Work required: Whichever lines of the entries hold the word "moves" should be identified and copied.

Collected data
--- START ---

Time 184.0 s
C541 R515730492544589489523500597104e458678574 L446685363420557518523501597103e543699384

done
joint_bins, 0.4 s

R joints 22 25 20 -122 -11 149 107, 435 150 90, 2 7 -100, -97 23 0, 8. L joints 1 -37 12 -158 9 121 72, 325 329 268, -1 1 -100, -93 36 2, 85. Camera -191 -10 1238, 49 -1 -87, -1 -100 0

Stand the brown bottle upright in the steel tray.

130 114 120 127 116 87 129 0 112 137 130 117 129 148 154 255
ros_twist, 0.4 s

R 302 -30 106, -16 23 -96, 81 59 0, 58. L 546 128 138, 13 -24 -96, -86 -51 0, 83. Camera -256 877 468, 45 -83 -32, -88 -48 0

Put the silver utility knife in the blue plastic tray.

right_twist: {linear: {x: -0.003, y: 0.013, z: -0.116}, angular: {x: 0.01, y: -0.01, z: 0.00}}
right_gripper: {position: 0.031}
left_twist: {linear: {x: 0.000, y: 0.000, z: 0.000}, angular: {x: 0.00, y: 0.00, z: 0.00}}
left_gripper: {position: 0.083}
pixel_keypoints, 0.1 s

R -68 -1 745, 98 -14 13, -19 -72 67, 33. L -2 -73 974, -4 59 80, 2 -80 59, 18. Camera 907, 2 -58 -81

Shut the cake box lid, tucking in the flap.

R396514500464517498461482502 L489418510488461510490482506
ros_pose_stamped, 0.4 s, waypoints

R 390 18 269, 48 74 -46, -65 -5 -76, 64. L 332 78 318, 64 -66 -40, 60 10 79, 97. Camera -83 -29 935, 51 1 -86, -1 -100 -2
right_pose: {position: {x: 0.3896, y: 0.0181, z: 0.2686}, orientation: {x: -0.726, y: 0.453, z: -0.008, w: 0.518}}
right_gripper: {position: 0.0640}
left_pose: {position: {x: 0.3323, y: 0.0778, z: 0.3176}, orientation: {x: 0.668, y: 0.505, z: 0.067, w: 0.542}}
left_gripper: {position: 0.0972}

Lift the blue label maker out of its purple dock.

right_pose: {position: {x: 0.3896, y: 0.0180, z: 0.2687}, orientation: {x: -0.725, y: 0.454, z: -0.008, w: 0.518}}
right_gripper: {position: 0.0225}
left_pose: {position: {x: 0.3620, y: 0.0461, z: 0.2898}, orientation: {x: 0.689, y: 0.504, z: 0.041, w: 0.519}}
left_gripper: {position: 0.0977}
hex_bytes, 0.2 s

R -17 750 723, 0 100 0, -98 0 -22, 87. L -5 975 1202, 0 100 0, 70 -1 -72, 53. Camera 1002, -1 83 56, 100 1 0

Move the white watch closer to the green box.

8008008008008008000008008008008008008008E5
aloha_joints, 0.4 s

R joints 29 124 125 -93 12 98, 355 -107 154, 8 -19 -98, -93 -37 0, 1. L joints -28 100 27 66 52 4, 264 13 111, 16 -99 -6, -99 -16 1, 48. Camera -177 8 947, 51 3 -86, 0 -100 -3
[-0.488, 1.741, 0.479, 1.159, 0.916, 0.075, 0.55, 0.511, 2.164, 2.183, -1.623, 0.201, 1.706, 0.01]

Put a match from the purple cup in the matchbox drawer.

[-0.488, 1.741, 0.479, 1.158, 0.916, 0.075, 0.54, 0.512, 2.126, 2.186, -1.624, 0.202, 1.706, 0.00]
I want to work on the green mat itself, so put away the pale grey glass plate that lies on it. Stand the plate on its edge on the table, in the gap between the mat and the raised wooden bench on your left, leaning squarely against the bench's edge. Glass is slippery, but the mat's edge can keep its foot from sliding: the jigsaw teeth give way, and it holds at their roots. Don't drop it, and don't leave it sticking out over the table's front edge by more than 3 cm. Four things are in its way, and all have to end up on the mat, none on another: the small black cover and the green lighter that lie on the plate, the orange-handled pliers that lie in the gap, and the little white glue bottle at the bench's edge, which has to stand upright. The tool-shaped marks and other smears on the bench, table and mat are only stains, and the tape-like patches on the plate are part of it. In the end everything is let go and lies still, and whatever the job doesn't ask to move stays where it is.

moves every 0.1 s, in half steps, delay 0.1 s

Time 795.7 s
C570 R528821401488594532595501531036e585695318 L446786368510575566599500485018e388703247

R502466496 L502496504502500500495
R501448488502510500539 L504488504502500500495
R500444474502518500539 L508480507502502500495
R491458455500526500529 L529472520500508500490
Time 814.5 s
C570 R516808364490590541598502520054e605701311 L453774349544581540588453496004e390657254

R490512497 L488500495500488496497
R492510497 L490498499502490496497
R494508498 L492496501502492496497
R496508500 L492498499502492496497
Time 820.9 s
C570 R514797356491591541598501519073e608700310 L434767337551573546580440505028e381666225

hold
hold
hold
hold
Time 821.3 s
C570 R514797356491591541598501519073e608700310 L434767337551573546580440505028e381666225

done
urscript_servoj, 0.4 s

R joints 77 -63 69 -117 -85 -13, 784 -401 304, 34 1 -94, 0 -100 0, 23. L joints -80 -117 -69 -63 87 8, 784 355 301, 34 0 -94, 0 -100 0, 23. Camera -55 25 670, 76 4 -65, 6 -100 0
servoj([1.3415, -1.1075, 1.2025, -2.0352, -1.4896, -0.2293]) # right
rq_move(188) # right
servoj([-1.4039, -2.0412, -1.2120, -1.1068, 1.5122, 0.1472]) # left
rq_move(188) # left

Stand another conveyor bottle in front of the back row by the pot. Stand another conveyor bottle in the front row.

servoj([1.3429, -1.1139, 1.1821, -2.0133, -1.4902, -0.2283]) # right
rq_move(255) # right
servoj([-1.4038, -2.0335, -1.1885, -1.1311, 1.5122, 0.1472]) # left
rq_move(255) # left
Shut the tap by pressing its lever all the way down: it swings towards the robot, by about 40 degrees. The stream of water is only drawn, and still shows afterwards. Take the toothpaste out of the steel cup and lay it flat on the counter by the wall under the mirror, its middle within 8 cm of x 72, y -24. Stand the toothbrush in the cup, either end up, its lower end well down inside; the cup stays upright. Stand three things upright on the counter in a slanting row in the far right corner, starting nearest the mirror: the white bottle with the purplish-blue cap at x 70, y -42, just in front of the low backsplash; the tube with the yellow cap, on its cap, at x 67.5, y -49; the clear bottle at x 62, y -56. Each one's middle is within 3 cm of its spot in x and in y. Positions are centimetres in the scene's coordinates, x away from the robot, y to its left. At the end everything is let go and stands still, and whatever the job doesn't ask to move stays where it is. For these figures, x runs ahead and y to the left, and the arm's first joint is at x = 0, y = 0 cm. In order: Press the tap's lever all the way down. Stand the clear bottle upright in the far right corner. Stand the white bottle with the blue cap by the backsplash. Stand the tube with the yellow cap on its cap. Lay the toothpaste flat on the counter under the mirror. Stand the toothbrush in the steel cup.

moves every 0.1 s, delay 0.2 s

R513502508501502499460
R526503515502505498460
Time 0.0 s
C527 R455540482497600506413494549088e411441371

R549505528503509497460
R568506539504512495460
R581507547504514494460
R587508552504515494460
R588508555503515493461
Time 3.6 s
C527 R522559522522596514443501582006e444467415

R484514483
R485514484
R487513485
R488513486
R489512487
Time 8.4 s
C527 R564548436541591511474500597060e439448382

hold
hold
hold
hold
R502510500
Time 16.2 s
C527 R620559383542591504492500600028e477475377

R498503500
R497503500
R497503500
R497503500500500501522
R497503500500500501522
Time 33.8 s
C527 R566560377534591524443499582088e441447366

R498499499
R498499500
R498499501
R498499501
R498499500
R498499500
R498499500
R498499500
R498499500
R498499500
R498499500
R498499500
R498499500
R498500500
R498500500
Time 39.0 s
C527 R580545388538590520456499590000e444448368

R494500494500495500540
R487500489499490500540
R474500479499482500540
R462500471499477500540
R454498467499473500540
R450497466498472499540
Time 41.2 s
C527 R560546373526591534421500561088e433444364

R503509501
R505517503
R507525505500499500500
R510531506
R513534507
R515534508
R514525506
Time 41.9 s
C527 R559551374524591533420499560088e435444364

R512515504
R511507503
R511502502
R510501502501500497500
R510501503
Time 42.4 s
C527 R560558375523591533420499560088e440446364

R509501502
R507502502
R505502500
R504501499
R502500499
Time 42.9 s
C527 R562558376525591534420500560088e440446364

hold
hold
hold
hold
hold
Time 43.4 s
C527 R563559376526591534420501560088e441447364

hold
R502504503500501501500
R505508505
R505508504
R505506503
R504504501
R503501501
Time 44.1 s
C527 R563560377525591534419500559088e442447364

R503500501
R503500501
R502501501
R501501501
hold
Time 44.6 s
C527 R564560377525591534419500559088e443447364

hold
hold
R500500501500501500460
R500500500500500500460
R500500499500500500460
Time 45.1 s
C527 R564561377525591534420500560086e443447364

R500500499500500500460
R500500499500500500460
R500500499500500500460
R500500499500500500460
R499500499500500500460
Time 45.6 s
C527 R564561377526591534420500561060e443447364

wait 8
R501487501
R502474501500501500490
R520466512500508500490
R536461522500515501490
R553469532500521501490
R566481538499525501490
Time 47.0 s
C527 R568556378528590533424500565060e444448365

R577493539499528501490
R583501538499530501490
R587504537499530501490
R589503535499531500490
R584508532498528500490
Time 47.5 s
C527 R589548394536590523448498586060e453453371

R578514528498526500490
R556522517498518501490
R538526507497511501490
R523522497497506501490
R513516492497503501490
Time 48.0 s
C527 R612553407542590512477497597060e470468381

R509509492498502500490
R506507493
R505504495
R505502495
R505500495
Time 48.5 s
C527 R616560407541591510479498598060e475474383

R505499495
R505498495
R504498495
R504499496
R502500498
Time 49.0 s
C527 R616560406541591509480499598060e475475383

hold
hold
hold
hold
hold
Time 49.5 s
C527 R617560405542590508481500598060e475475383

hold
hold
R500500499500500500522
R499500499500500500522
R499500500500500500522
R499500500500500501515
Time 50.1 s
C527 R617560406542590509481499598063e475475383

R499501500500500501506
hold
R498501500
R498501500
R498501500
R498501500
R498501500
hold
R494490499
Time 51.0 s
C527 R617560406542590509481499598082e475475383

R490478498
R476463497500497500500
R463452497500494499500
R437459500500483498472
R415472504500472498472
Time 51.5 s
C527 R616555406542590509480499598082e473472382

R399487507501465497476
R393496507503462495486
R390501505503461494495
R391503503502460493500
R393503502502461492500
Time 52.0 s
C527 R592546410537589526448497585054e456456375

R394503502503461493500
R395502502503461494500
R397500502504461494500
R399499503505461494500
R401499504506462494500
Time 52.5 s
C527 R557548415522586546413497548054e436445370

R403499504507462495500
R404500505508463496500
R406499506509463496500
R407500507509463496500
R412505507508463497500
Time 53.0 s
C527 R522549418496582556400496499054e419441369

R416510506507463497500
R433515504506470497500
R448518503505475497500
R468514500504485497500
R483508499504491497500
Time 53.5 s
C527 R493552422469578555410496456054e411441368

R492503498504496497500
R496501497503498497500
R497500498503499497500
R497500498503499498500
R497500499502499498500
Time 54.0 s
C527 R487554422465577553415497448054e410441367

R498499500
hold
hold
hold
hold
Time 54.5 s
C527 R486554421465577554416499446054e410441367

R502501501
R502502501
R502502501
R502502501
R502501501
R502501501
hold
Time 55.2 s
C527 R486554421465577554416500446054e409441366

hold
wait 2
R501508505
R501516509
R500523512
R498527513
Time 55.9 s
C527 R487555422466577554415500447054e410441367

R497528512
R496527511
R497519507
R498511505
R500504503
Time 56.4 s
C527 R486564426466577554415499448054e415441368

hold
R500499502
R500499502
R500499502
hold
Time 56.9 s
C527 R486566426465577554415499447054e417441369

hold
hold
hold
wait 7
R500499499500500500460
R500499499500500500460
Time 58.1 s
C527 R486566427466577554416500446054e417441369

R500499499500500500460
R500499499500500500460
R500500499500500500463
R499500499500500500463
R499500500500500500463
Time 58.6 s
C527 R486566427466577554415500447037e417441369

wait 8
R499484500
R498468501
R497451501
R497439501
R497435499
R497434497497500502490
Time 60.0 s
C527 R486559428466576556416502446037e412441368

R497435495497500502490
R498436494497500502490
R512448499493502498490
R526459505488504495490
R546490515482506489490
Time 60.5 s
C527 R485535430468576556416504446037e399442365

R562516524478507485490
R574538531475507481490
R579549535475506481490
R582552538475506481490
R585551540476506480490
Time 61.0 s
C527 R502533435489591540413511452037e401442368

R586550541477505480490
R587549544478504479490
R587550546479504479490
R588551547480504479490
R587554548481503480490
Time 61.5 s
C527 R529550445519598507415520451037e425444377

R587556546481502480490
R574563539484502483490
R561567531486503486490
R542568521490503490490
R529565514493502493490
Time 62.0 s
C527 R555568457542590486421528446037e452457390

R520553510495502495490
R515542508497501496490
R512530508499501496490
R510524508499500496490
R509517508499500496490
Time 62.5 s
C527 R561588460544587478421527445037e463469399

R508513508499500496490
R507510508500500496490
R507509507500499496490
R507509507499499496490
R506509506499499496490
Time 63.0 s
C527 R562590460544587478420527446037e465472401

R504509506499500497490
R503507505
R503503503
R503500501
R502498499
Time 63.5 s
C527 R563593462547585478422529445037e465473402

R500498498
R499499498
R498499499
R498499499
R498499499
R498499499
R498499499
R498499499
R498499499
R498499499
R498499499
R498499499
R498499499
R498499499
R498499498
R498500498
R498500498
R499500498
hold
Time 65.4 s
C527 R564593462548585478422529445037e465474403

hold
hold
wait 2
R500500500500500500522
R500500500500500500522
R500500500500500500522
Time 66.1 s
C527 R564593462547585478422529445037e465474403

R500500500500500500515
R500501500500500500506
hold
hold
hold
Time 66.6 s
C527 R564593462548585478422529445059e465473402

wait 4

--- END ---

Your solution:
moves every 0.1 s, in half steps, delay 0.1 s
moves every 0.1 s, delay 0.2 s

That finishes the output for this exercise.